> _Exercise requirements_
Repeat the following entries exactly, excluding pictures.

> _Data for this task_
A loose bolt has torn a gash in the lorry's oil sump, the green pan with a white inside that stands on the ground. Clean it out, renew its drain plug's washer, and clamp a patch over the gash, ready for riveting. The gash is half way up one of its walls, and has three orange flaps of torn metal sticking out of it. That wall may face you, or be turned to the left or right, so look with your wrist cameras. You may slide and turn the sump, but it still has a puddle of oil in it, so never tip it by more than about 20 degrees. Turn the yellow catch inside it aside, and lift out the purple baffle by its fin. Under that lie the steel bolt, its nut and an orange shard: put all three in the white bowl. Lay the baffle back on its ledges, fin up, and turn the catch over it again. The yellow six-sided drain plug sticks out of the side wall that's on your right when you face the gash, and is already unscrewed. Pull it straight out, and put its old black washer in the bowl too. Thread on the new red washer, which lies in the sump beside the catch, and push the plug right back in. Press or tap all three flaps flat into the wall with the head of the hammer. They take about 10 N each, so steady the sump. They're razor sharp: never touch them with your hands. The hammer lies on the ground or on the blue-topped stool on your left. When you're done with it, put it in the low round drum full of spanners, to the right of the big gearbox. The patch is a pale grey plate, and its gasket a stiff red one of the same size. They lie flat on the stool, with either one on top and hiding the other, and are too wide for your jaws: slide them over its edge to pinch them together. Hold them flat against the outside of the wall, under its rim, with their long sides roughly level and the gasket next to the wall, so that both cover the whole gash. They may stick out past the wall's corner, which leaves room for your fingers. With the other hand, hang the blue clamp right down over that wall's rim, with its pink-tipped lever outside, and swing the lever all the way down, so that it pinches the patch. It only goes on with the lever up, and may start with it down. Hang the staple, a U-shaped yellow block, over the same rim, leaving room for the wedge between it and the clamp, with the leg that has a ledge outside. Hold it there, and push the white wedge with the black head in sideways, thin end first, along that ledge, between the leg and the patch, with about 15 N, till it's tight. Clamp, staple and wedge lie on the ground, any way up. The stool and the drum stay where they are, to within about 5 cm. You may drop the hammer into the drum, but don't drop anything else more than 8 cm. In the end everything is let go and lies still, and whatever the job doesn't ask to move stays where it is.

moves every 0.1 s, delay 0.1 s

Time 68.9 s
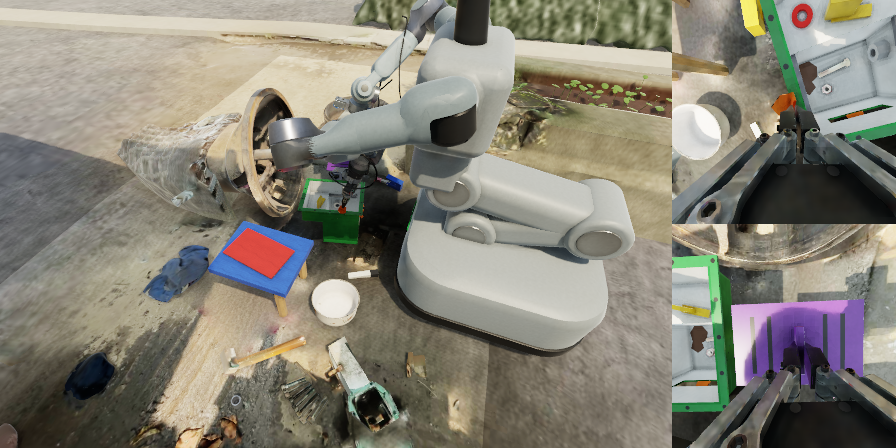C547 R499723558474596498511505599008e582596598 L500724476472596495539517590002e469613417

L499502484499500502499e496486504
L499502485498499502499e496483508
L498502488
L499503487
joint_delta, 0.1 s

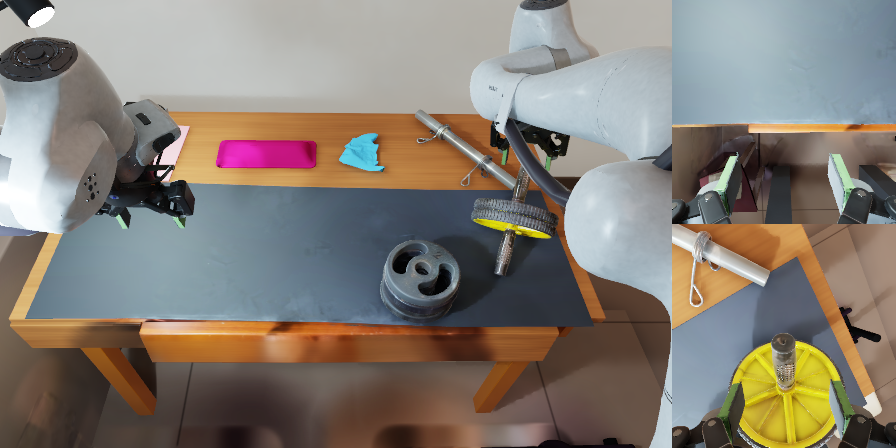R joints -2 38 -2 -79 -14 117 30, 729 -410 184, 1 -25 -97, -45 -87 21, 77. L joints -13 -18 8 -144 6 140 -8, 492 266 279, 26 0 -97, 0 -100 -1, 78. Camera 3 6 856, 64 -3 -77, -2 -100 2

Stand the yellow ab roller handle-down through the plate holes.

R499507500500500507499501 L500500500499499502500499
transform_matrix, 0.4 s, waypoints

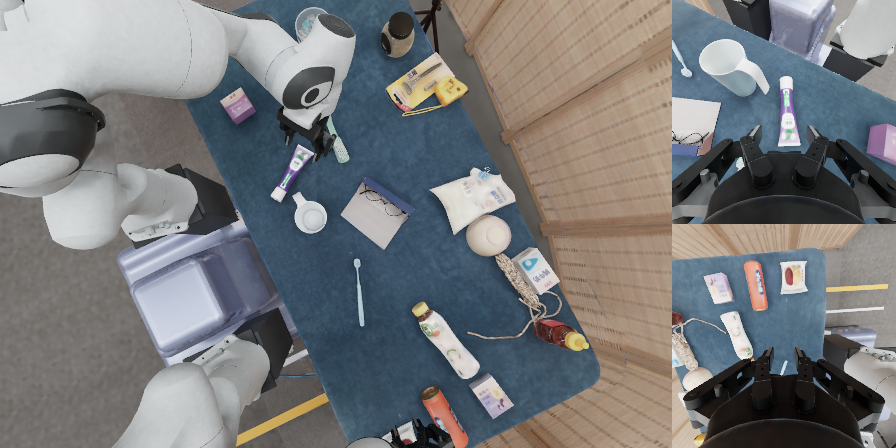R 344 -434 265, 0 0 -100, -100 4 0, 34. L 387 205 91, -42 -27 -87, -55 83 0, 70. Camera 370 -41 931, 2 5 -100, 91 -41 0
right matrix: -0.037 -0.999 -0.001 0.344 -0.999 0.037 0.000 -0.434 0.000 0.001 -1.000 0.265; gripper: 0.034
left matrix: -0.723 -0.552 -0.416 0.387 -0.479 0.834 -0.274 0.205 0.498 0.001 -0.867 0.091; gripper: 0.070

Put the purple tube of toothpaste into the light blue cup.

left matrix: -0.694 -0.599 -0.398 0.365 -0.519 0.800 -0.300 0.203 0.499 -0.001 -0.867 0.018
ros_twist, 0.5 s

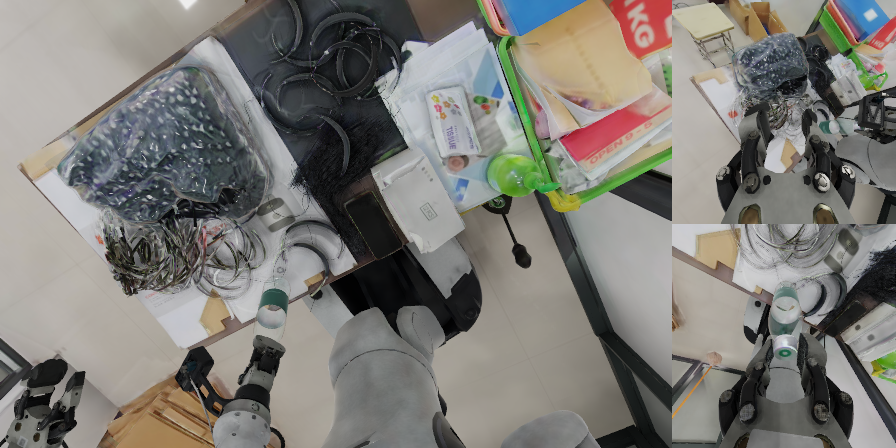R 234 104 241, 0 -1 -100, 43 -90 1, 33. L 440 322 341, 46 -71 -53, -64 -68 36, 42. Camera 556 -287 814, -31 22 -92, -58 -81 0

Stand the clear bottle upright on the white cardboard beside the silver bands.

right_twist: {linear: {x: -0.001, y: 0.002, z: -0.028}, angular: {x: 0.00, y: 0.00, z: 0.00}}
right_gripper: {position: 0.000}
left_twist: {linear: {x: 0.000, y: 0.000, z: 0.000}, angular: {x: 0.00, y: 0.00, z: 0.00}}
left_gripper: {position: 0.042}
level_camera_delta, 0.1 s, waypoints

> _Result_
A loose bolt has torn a gash in the lorry's oil sump, the green pan with a white inside that stands on the ground. Clean it out, renew its drain plug's washer, and clamp a patch over the gash, ready for riveting. The gash is half way up one of its walls, and has three orange flaps of torn metal sticking out of it. That wall may face you, or be turned to the left or right, so look with your wrist cameras. You may slide and turn the sump, but it still has a puddle of oil in it, so never tip it by more than about 20 degrees. Turn the yellow catch inside it aside, and lift out the purple baffle by its fin. Under that lie the steel bolt, its nut and an orange shard: put all three in the white bowl. Lay the baffle back on its ledges, fin up, and turn the catch over it again. The yellow six-sided drain plug sticks out of the side wall that's on your right when you face the gash, and is already unscrewed. Pull it straight out, and put its old black washer in the bowl too. Thread on the new red washer, which lies in the sump beside the catch, and push the plug right back in. Press or tap all three flaps flat into the wall with the head of the hammer. They take about 10 N each, so steady the sump. They're razor sharp: never touch them with your hands. The hammer lies on the ground or on the blue-topped stool on your left. When you're done with it, put it in the low round drum full of spanners, to the right of the big gearbox. The patch is a pale grey plate, and its gasket a stiff red one of the same size. They lie flat on the stool, with either one on top and hiding the other, and are too wide for your jaws: slide them over its edge to pinch them together. Hold them flat against the outside of the wall, under its rim, with their long sides roughly level and the gasket next to the wall, so that both cover the whole gash. They may stick out past the wall's corner, which leaves room for your fingers. With the other hand, hang the blue clamp right down over that wall's rim, with its pink-tipped lever outside, and swing the lever all the way down, so that it pinches the patch. It only goes on with the lever up, and may start with it down. Hang the staple, a U-shaped yellow block, over the same rim, leaving room for the wedge between it and the clamp, with the leg that has a ledge outside. Hold it there, and push the white wedge with the black head in sideways, thin end first, along that ledge, between the leg and the patch, with about 15 N, till it's tight. Clamp, staple and wedge lie on the ground, any way up. The stool and the drum stay where they are, to within about 5 cm. You may drop the hammer into the drum, but don't drop anything else more than 8 cm. In the end everything is let go and lies still, and whatever the job doesn't ask to move stays where it is.

moves every 0.1 s, delay 0.1 s

Time 68.9 s
C547 R499723558474596498511505599008e582596598 L500724476472596495539517590002e469613417

L499502484499500502499e496486504
L499502485498499502499e496483508
L498502488
L499503487
joint_delta, 0.1 s

R joints -2 38 -2 -79 -14 117 30, 729 -410 184, 1 -25 -97, -45 -87 21, 77. L joints -13 -18 8 -144 6 140 -8, 492 266 279, 26 0 -97, 0 -100 -1, 78. Camera 3 6 856, 64 -3 -77, -2 -100 2

Stand the yellow ab roller handle-down through the plate holes.

R499507500500500507499501 L500500500499499502500499
transform_matrix, 0.4 s, waypoints

R 344 -434 265, 0 0 -100, -100 4 0, 34. L 387 205 91, -42 -27 -87, -55 83 0, 70. Camera 370 -41 931, 2 5 -100, 91 -41 0
right matrix: -0.037 -0.999 -0.001 0.344 -0.999 0.037 0.000 -0.434 0.000 0.001 -1.000 0.265; gripper: 0.034
left matrix: -0.723 -0.552 -0.416 0.387 -0.479 0.834 -0.274 0.205 0.498 0.001 -0.867 0.091; gripper: 0.070

Put the purple tube of toothpaste into the light blue cup.

left matrix: -0.694 -0.599 -0.398 0.365 -0.519 0.800 -0.300 0.203 0.499 -0.001 -0.867 0.018
ros_twist, 0.5 s

R 234 104 241, 0 -1 -100, 43 -90 1, 33. L 440 322 341, 46 -71 -53, -64 -68 36, 42. Camera 556 -287 814, -31 22 -92, -58 -81 0

Stand the clear bottle upright on the white cardboard beside the silver bands.

right_twist: {linear: {x: -0.001, y: 0.002, z: -0.028}, angular: {x: 0.00, y: 0.00, z: 0.00}}
right_gripper: {position: 0.000}
left_twist: {linear: {x: 0.000, y: 0.000, z: 0.000}, angular: {x: 0.00, y: 0.00, z: 0.00}}
left_gripper: {position: 0.042}
level_camera_delta, 0.1 s, waypoints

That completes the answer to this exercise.